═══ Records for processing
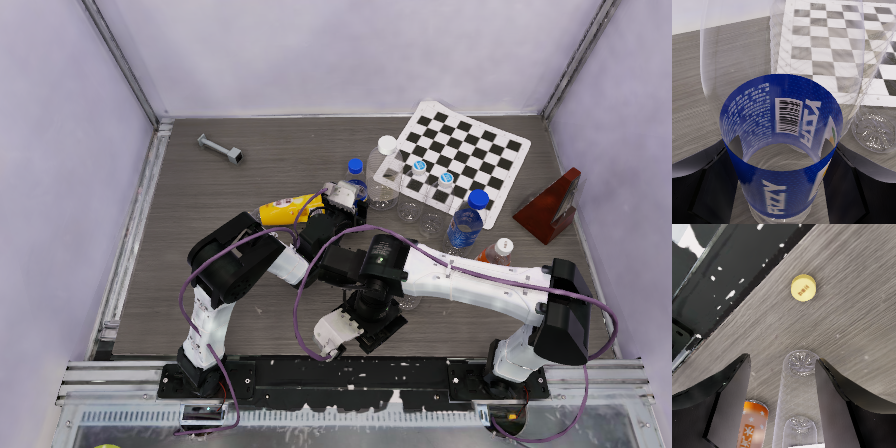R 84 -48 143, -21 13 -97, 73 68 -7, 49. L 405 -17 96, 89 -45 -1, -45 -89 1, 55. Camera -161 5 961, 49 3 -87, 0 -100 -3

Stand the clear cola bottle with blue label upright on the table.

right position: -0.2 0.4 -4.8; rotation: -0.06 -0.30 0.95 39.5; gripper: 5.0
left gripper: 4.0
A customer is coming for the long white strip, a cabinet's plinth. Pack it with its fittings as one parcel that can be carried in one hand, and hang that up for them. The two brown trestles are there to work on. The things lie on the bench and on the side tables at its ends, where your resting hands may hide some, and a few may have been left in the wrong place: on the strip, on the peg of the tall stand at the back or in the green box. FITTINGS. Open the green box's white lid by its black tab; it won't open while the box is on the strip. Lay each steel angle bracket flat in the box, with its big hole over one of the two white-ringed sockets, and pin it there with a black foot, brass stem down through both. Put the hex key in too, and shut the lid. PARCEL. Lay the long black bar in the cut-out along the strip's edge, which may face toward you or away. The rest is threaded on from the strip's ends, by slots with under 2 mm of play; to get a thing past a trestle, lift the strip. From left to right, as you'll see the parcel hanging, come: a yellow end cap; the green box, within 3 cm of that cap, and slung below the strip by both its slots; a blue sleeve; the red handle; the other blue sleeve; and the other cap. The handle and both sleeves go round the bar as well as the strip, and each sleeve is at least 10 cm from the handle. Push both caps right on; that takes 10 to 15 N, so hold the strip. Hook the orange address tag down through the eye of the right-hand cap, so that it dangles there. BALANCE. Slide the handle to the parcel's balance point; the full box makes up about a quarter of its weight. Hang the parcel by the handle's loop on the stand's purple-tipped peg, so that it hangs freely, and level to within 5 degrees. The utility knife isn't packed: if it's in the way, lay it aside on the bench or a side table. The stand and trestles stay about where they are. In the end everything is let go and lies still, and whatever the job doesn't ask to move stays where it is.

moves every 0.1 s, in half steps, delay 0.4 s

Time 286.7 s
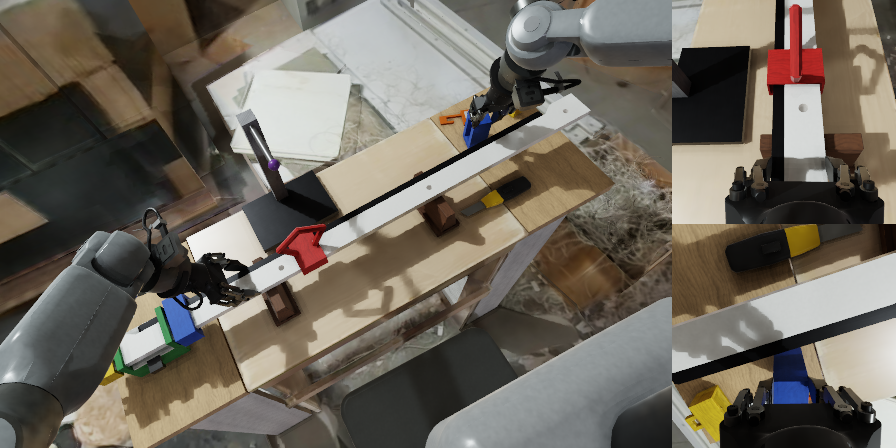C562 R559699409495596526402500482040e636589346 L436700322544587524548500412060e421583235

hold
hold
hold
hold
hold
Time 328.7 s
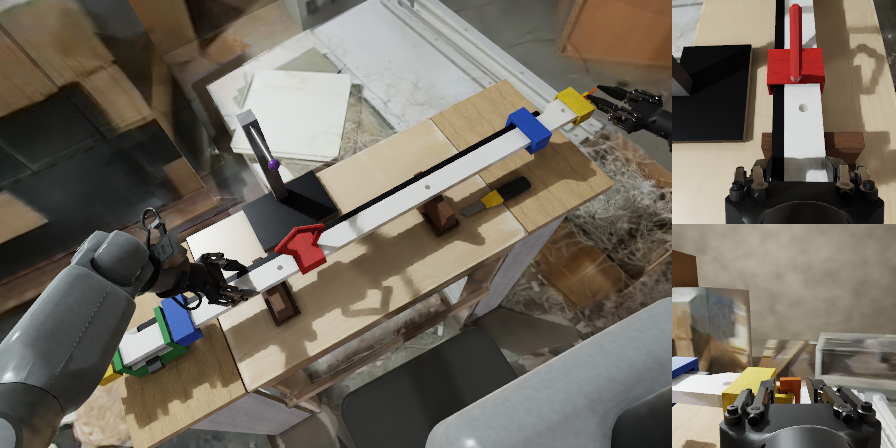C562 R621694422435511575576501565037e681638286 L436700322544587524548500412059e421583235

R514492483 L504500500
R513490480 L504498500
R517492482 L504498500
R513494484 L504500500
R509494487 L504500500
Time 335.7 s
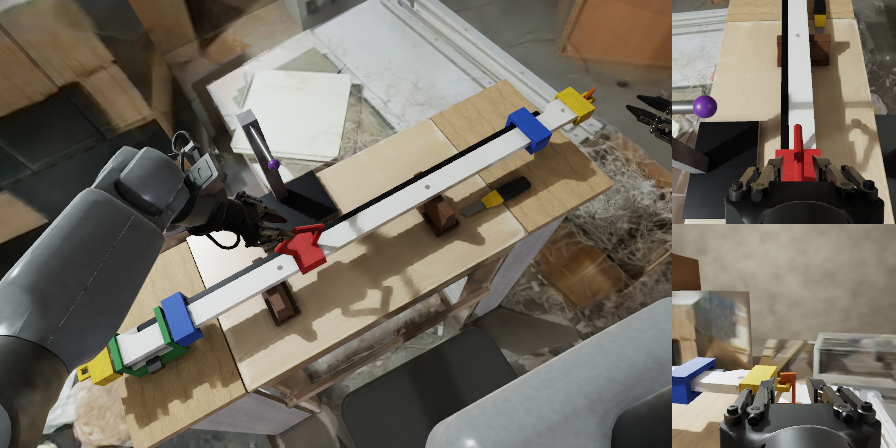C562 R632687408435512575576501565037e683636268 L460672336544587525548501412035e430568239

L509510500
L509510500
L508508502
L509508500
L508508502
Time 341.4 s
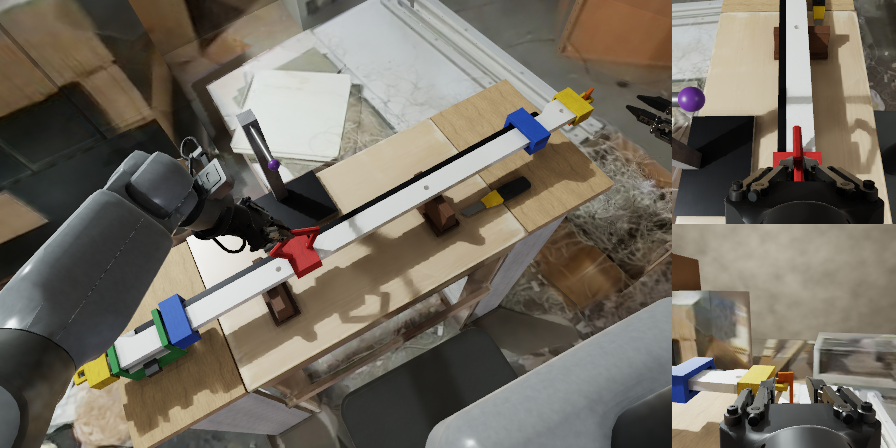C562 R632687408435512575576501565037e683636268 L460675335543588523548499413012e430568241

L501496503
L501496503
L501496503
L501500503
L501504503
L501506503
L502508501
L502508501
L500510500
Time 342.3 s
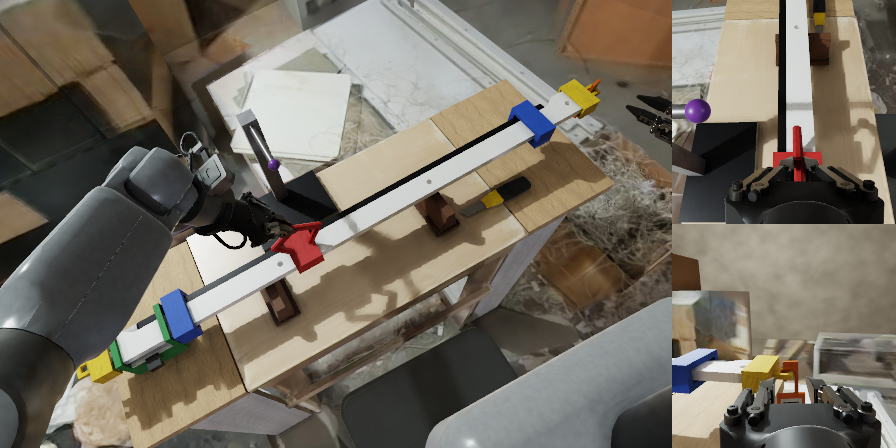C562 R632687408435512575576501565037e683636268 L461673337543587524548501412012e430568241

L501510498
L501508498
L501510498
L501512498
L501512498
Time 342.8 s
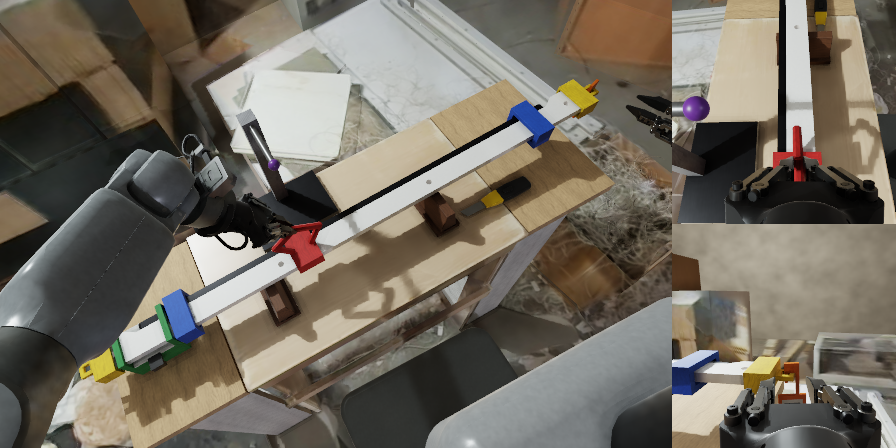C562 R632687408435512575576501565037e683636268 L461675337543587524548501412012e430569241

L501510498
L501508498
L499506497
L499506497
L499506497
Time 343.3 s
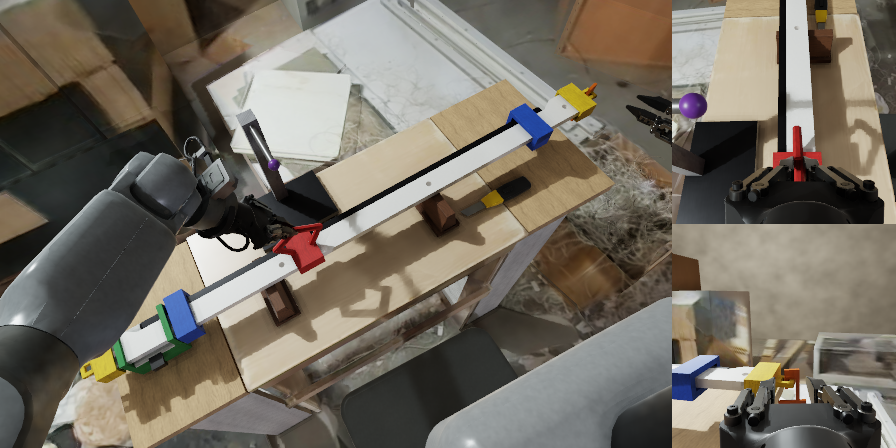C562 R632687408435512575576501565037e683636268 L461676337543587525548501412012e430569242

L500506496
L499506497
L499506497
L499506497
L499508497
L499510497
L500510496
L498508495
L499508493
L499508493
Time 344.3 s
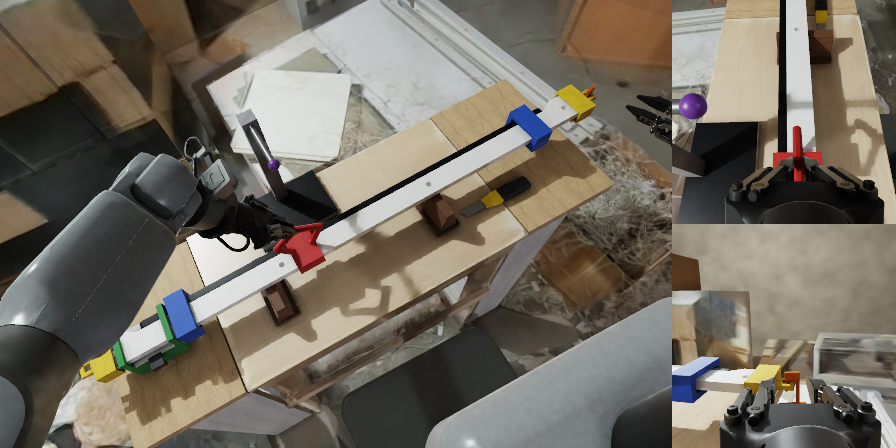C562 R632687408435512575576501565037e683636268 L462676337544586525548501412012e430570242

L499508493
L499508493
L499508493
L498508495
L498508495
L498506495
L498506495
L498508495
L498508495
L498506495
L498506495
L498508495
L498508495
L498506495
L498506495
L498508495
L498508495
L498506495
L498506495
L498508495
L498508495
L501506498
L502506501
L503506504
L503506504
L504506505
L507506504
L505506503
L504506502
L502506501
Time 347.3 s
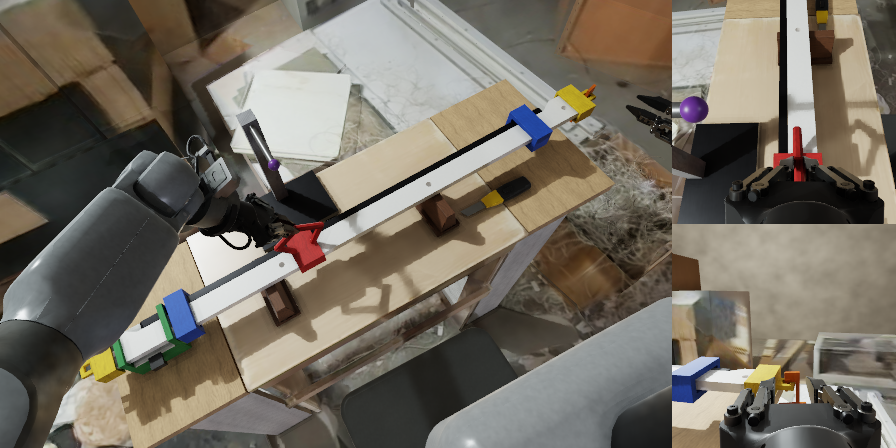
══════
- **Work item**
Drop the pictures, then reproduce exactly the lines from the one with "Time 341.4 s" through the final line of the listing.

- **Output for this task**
Time 341.4 s
C562 R632687408435512575576501565037e683636268 L460675335543588523548499413012e430568241

L501496503
L501496503
L501496503
L501500503
L501504503
L501506503
L502508501
L502508501
L500510500
Time 342.3 s
C562 R632687408435512575576501565037e683636268 L461673337543587524548501412012e430568241

L501510498
L501508498
L501510498
L501512498
L501512498
Time 342.8 s
C562 R632687408435512575576501565037e683636268 L461675337543587524548501412012e430569241

L501510498
L501508498
L499506497
L499506497
L499506497
Time 343.3 s
C562 R632687408435512575576501565037e683636268 L461676337543587525548501412012e430569242

L500506496
L499506497
L499506497
L499506497
L499508497
L499510497
L500510496
L498508495
L499508493
L499508493
Time 344.3 s
C562 R632687408435512575576501565037e683636268 L462676337544586525548501412012e430570242

L499508493
L499508493
L499508493
L498508495
L498508495
L498506495
L498506495
L498508495
L498508495
L498506495
L498506495
L498508495
L498508495
L498506495
L498506495
L498508495
L498508495
L498506495
L498506495
L498508495
L498508495
L501506498
L502506501
L503506504
L503506504
L504506505
L507506504
L505506503
L504506502
L502506501
Time 347.3 s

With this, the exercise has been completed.